Fenomena seringnya pemain terjatuh meski hanya mengalami benturan kecil dan perlu dibantu tim medis untuk bangun lagi memang patut dikritisi. Semakin sering pemain tergeletak, semakin sedikit pula waktu untuk melanjutkan pertandingan. Dengan sendirinya, waktu efektif untuk unjuk kebolehan masing-masing tim menjadi berkurang, sehingga berakibat esensi sebuah kompetisi menjadi tidak tercapai.

Baca juga: Kenikmatan Sepak Bola Pinggiran

Waktu efektif (effective time), sebagaimana dijabarkan Howard Hamilton di Soccermetrics, mempunyai definisi sebagai berikut: Keseluruhan waktu yang dihitung ketika bola dimainkan dalam sebuah pertandingan, di luar berhentinya saat waktu terjadinya pelanggaran, bola keluar lapangan, sepak pojok, pergantian pemain, cedera, gol dan saat bola terhenti lainnya.

Disuplai data dari Opta, Hamilton juga menghitung rerata effective time pertandingan Liga Primer Inggris musim 2010/2011, yang cuma menghabiskan 55 menit 6 detik. The Guardian kemudian menunjukkan angka rerata 55 menit 52 detik, 56 menit 22 detik, dan 56 menit 34 detik pada tiga musim berikutnya.

Kita tidak menyadari bahwa 22 pemain di lapangan hanya beraksi kurang dari dua pertiga waktu normal atau setara membaca 50 halaman buku Sepakbola: The Indonesian Way of Life.
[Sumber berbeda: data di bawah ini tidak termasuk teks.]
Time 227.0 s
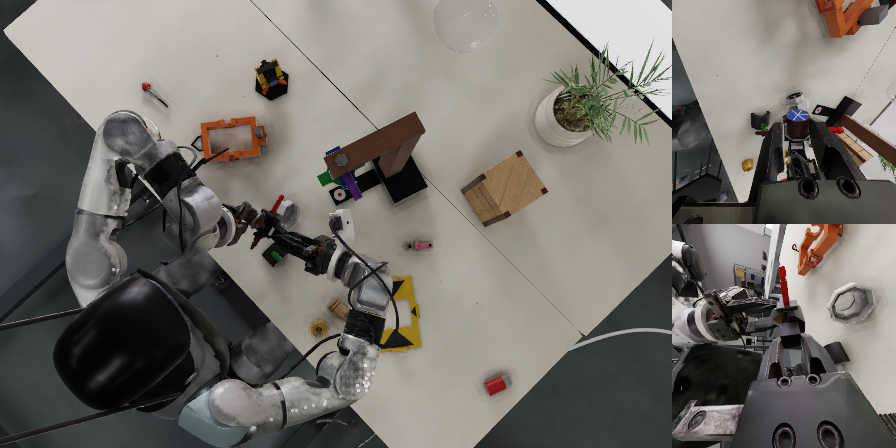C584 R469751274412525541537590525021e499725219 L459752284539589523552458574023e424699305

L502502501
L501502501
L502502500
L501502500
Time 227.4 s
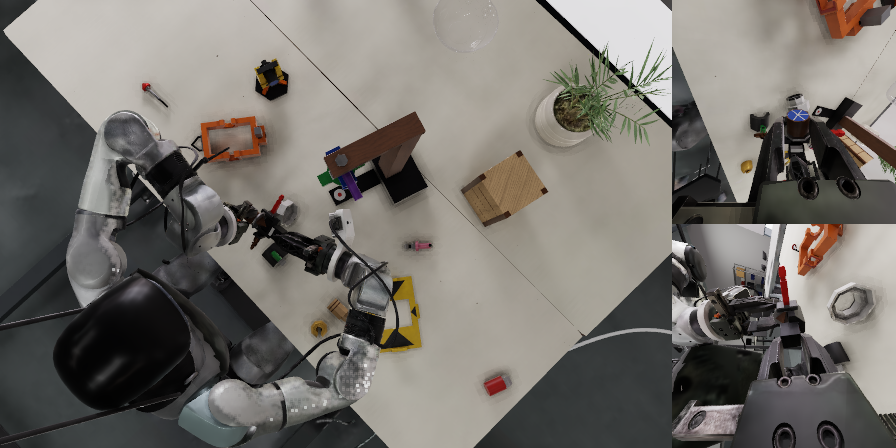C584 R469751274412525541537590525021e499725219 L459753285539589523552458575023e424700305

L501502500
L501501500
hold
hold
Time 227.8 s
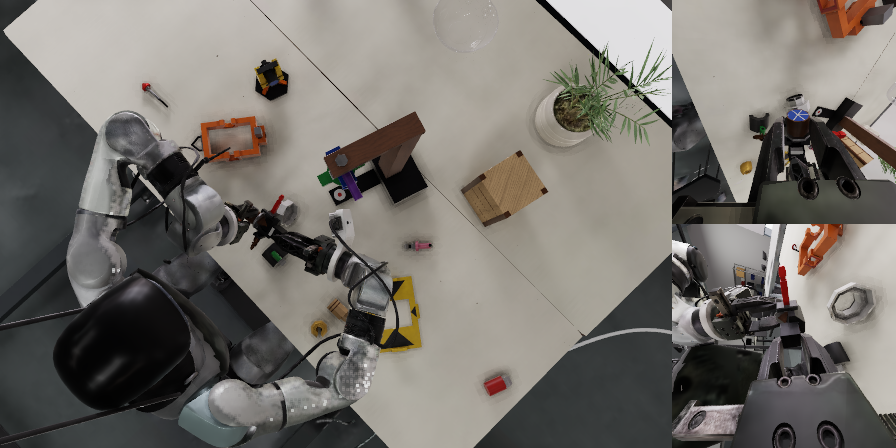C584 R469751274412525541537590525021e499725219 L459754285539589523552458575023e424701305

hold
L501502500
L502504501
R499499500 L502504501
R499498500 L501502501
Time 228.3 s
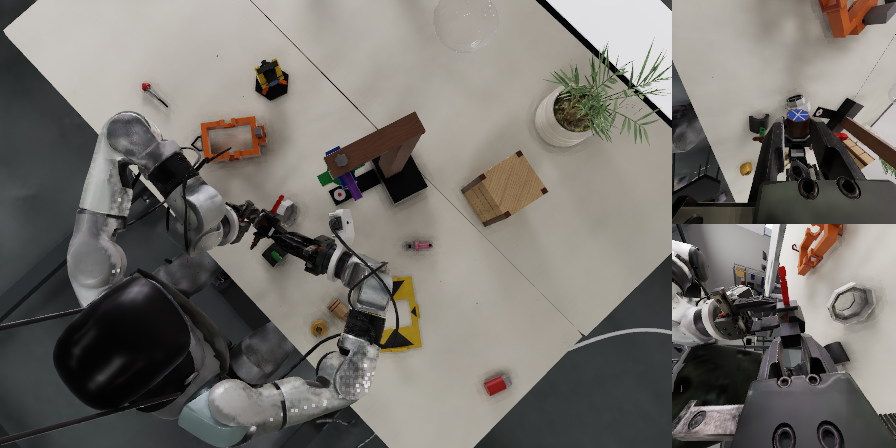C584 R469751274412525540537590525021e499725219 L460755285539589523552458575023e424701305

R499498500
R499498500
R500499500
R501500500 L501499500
Temuan di atas tentu berkelindan dengan sabda Zen RS yang menyatakan sepak bola Indonesia itu sungguh gurem. Dalam hal pembunuhan waktu, pemain-pemain Indonesia berlomba-lomba untuk mengalami kejatuhan menjelang pertandingan dan para wasit tidak cukup mengerti untuk menyadari efek buruk kebiasaan itu.

Bukan sebuah kesalahan jika kita menyebut kurangnya kesadaran para pelakon sepak bola Indonesia (baik wasit, pemain, pelatih, maupun staf medis) akan effective time turut berkontribusi pada tidak kompetitifnya klub-klub Indonesia maupun tim nasional Indonesia dalam persaingan internasional.
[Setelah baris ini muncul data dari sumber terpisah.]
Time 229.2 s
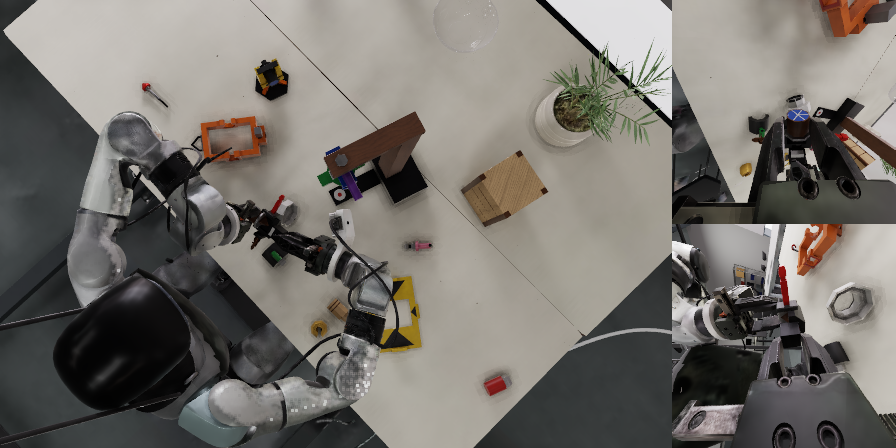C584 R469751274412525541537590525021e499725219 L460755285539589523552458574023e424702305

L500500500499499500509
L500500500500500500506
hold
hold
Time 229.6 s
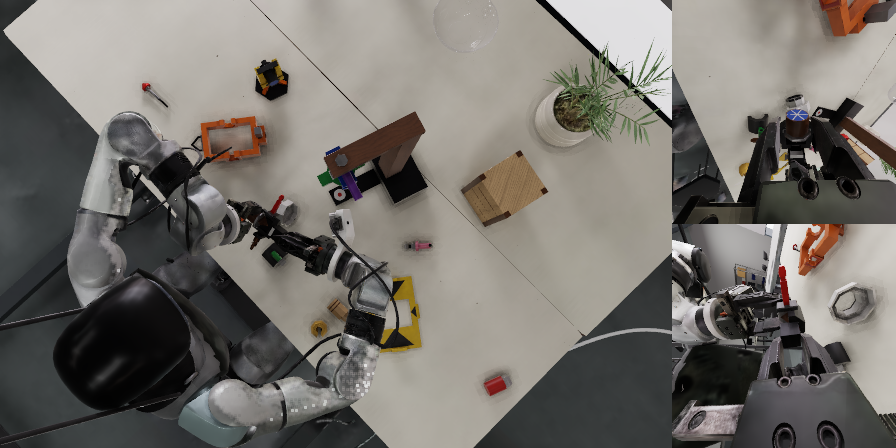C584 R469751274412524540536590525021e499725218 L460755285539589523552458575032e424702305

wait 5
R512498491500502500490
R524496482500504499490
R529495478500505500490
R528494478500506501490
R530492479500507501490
Baca juga: Burnout, Bahaya Laten Industri Sepak bola

Ironi mentalitas bangsa yang mudah roboh, diberi bukti nyata oleh para pemain kita, yang mudah jatuh dan sulit bangkit jika tidak dibantu tim medisnya sendiri.

Bagi kita yang sudah jenuh disuguhi tontonan busuk sepak bola Indonesia, upaya IFAB mengenalkan rumusan baru berupa perubahan lama pertandingan menjadi 2 x 30 menit bersih terasa cukup menjanjikan. Perkembangan proposal aturan baru tersebut, menurut ESPNFC, masih perlu “dikaji dalam beberapa pertemuan” sebelum diujicobakan dalam event resmi.
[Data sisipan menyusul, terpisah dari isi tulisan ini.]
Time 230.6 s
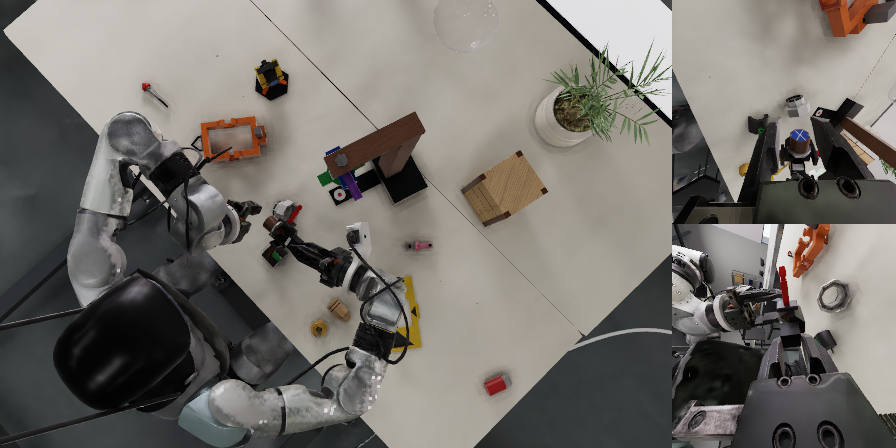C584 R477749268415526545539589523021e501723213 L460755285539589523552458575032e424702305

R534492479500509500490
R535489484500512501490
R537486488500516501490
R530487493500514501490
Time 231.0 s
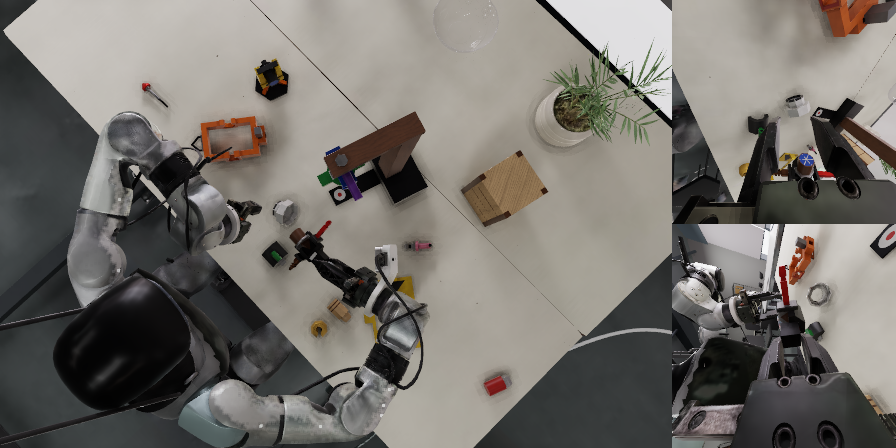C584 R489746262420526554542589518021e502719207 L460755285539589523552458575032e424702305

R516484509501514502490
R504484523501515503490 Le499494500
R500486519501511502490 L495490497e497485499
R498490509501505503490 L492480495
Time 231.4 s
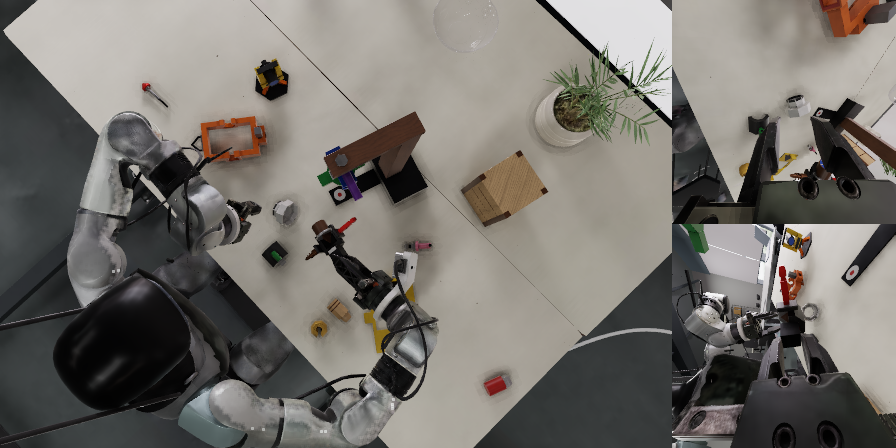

Jika semua lancar, tidak akan ada lagi pemain berguguran di akhir pertandingan. Perbuatan mereka akan percuma karena wasit akan menghentikan hitungan waktu. Kita dapat berharap derajat sepak bola nasional akan lebih terangkat dengan para pemain kita lebih terbiasa bersaing secara sportif dalam mengakhiri pertandingan.